There was a time when the Palestinian cause, throughout the Middle East, was generally identified with larger causes than itself. Its diaspora, made up of thousands and thousands of intelligent and educated and ironic people, was on the whole a force for good in the Gulf states, in Jordan, in Lebanon, and elsewhere. If you voyaged to some dark and decrepit state in the region, and could get rid of your clinging official “minder,” it was in some Palestinian apartment that music would play, drinks be served, books be passed around, and humorous remarks made with courage. It became the fashion among some Arabist reporters at this time to allude to the Palestinians as “the Jews of the Middle East.”

Well, Arafat certainly destroyed that dream. His grandiose death-or-glory campaigns made life infinitely harder for the Palestinian populations of Jordan (in 1970) and in Lebanon. Even those conflicts had at least some tincture of revolutionary ardor, in which some Palestinians—not of Arafat’s faction—played a role. But the nadir was reached in 1990, when “the Chairman” ranged himself on the side of Saddam Hussein and stayed with him on the obliteration and annexation of Kuwait. Suddenly, the PLO was implicitly and sometimes explicitly in favor of the erasure of an existing Arab and Muslim state, a member of the Arab League and of the United Nations.

There were two results of this. First, the enormous Palestinian population of Kuwait—numbering between 300,000 and 400,000 people—was abruptly subjected to another nightmare. It suffered from Saddam Hussein’s aggression, and it suffered again from Kuwaiti fury at a perceived Palestinian “fifth column.” Second, the stupidity of Arafat’s bet on the wrong Iraqi horse was compounded further.

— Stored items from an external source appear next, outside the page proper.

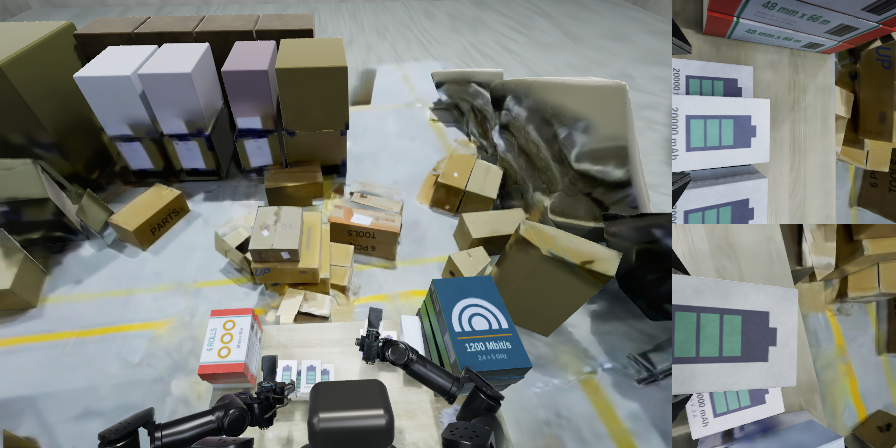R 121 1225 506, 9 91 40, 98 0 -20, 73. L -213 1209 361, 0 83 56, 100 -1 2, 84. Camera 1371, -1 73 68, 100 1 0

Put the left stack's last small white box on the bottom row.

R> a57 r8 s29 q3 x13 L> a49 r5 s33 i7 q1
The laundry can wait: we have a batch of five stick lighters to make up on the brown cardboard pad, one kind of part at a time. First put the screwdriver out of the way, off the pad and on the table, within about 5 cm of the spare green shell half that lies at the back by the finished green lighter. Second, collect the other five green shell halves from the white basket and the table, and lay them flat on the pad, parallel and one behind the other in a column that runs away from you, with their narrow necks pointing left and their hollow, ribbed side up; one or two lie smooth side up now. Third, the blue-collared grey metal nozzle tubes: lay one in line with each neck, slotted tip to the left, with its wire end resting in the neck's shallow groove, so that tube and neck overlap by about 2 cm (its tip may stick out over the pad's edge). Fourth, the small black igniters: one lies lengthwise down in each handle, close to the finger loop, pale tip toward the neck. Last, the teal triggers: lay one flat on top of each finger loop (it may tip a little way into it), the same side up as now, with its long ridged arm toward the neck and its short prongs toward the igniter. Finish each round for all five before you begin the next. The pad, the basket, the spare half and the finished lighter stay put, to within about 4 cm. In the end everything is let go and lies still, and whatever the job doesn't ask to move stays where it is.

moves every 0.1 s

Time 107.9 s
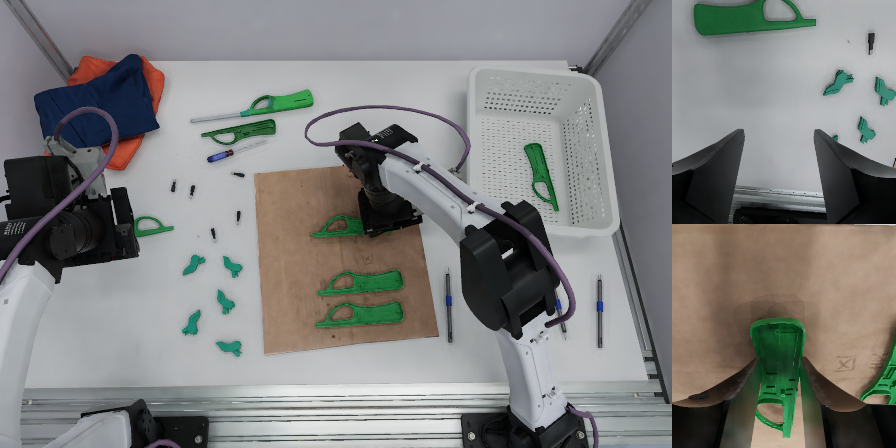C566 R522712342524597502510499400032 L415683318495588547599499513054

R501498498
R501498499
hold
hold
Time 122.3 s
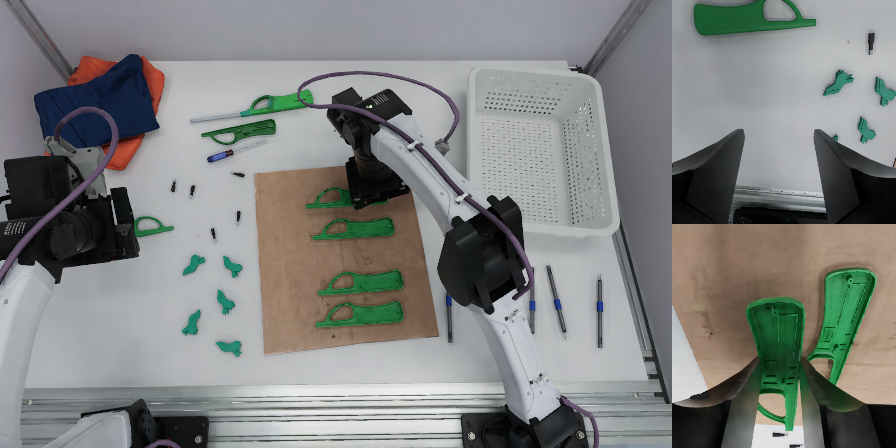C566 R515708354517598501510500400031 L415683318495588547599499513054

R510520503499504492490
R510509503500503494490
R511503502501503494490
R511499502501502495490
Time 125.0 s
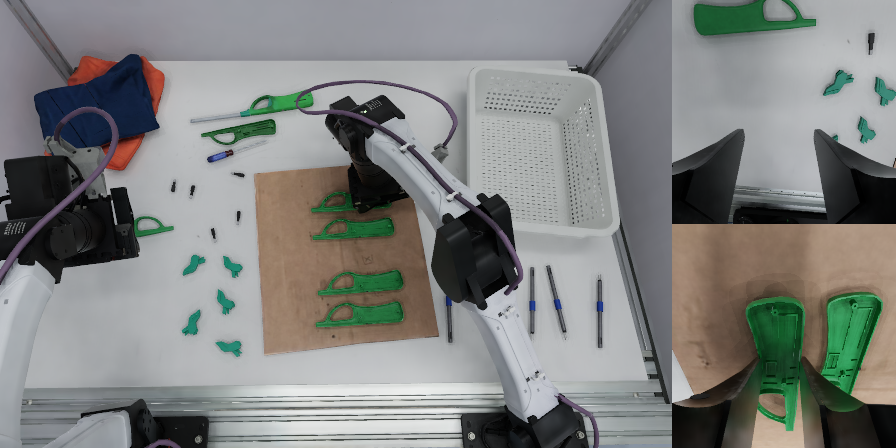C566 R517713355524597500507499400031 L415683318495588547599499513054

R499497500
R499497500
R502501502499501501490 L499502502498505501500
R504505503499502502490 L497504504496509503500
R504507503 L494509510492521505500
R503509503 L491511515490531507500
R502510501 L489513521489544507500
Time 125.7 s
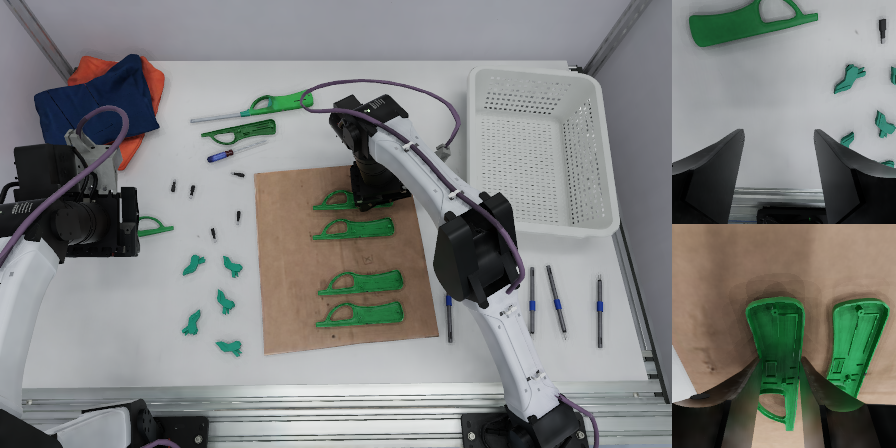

In order to recover his lost credit with the Saudis and others, he began increasingly, and corruptly, to sound the note of the “Islamist” trumpeter. (Twenty percent of Palestinians are formally Christian, and a large number are secular, but I think it is pretty safe to say that the “Al-Aqsa Martyrs Brigades” and other surrogate groups would not care much to be called “the Jews of the Middle East,” in any tone of voice.)

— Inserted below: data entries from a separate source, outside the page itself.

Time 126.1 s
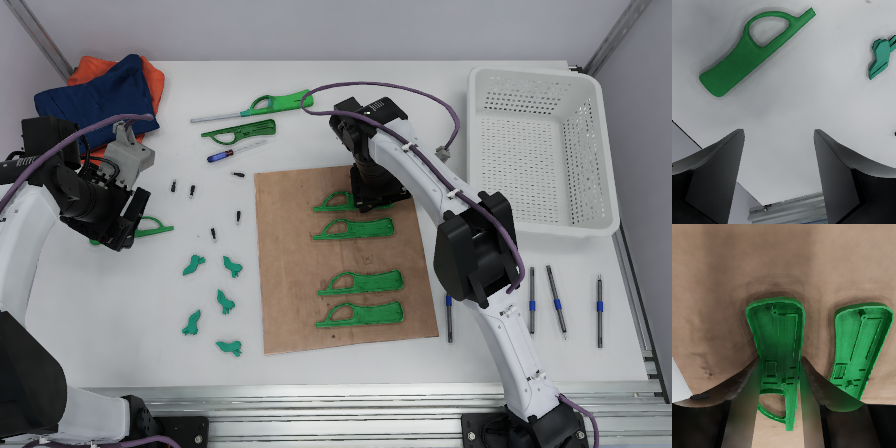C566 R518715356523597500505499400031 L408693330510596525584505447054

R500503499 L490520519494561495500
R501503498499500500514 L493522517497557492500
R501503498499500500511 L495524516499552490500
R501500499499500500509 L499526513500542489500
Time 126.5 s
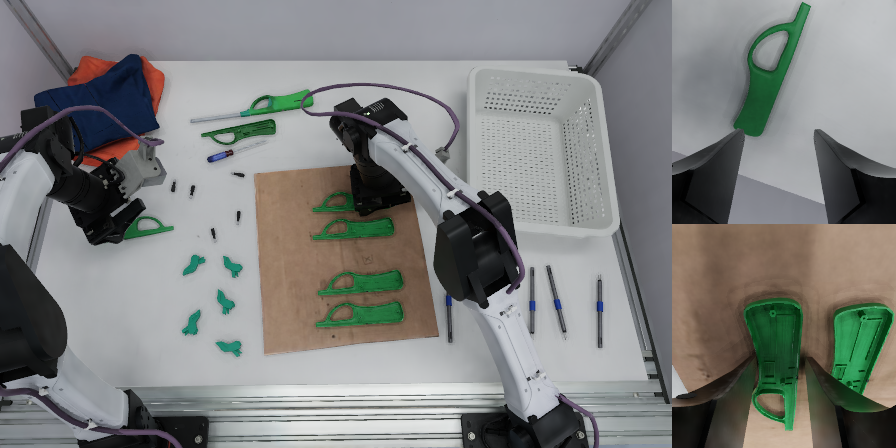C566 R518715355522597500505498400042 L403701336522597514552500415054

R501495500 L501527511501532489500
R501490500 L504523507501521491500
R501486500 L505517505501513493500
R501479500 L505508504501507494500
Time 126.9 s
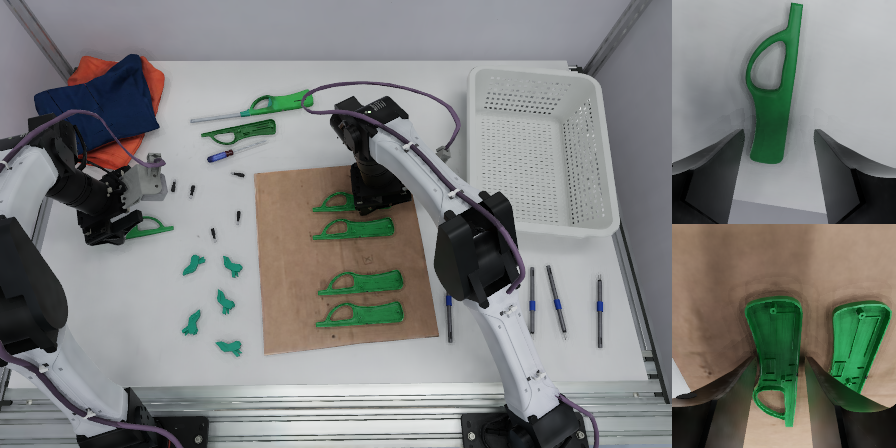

A short time after the end of the Gulf War in 1991, I was introduced to Sari Nuseibeh, who is one of the most brilliant intellectuals of the Palestinian movement as well as—by virtue of his ancient lineage—one of the Arab aristocracy of Jerusalem. (He was, until Sharon closed it down, a senior member of the Palestinian Authority in that city.) Looking back, he said, he realized what the PLO should have done. They should have offered an armed detachment to the Coalition forces in Iraq, and taken part in the liberation of Kuwait. Think of the implications. … Imagine what a different world we might be inhabiting if Arafat had been capable of even thinking like that.

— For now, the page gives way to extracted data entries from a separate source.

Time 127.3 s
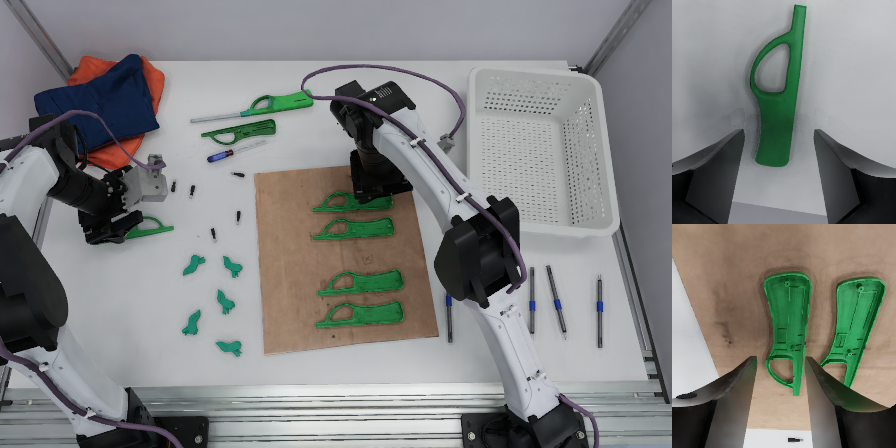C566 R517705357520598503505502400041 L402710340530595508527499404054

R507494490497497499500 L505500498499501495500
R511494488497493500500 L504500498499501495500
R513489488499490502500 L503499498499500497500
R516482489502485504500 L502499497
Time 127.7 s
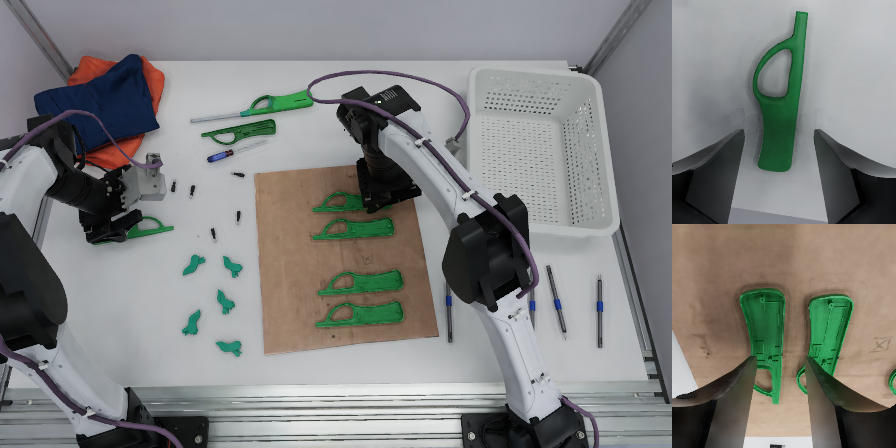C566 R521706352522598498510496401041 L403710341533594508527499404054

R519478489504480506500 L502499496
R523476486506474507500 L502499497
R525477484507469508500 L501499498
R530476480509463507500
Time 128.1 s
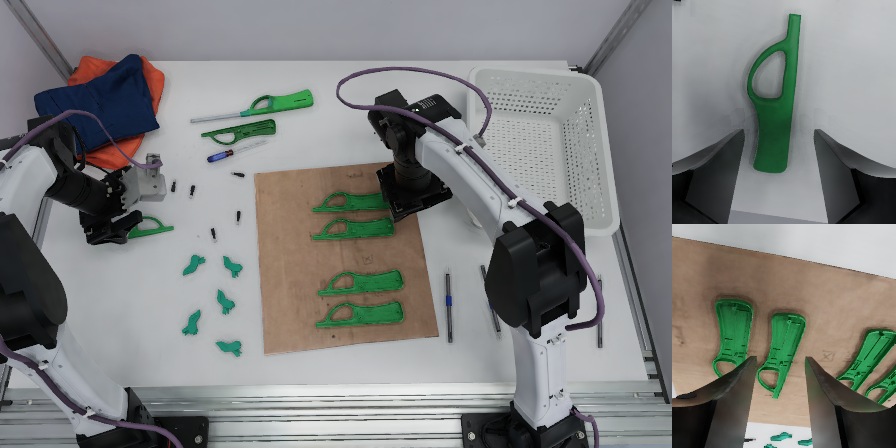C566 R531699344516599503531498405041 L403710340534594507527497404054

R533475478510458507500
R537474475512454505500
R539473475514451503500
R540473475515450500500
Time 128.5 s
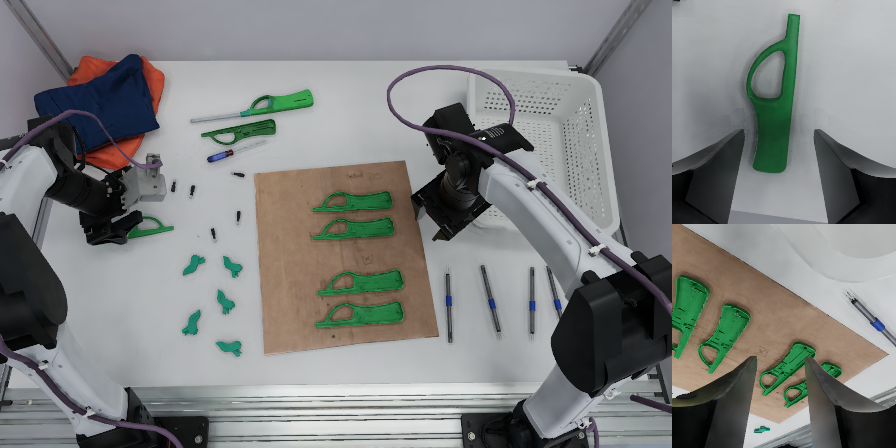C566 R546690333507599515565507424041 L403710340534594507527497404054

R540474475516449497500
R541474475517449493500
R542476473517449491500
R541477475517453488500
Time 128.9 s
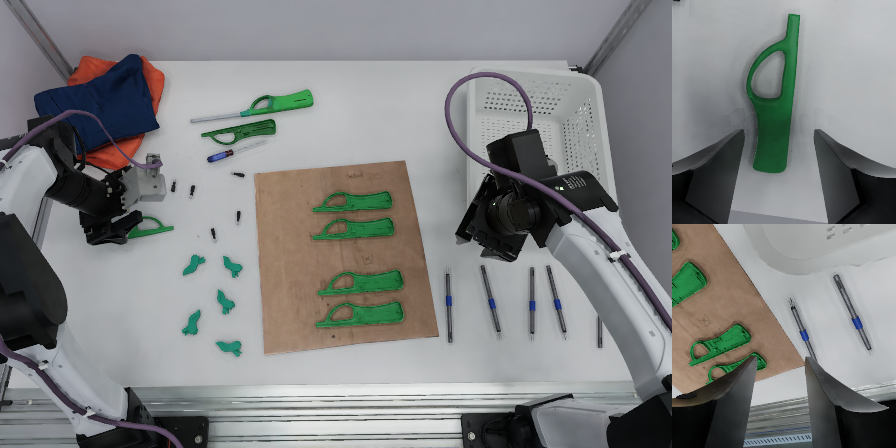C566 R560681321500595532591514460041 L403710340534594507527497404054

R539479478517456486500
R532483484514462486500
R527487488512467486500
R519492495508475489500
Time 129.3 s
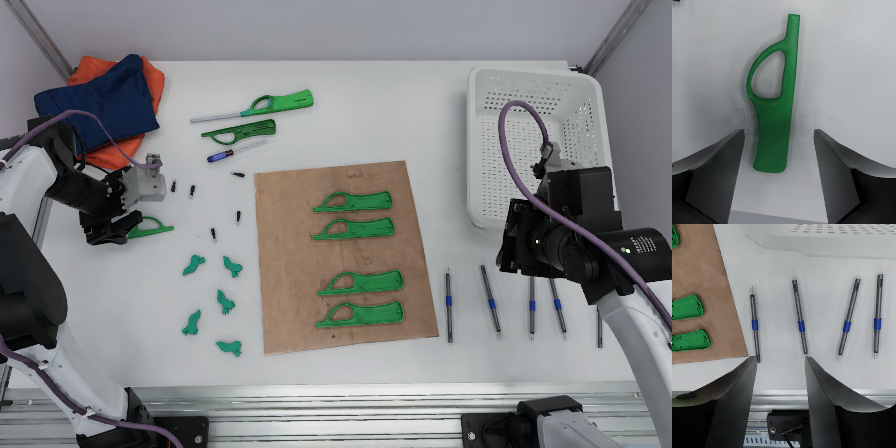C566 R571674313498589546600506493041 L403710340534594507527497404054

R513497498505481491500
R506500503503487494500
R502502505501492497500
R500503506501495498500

The famously “generous” terms offered to Arafat by Clinton and Barak were not as generous as all that. But his response was even more contemptible than is usually reported. He suddenly announced, first, that he represented the world’s billion Muslims on the issue of Jerusalem and, second, that his own life might be in danger if he signed the wrong deal. Clearly, Arafat has never had—and could never have received—any general mandate from the Muslim world on Jerusalem or anything else. And as for the threat to his life—was this not the same man who used the word “martyr” in every other sentence and announced from his besieged compound that it was his highest desire? Willing to die in a pointless scuffle but not willing to risk anything for an agreement? In cold fact, Arafat was protected from “martyrdom” at Israel’s hands, as he well knew, by an edict of President Bush to Sharon. The charming conclusion of this drama is now the widely spread rumor that the chairman was martyred after all, having been poisoned by the Jews: a rumor itself perhaps designed to pre-empt any discussion of his AIDS-like symptoms at the end. What a squalid and ignoble terminus, to a life of steadily diminishing returns.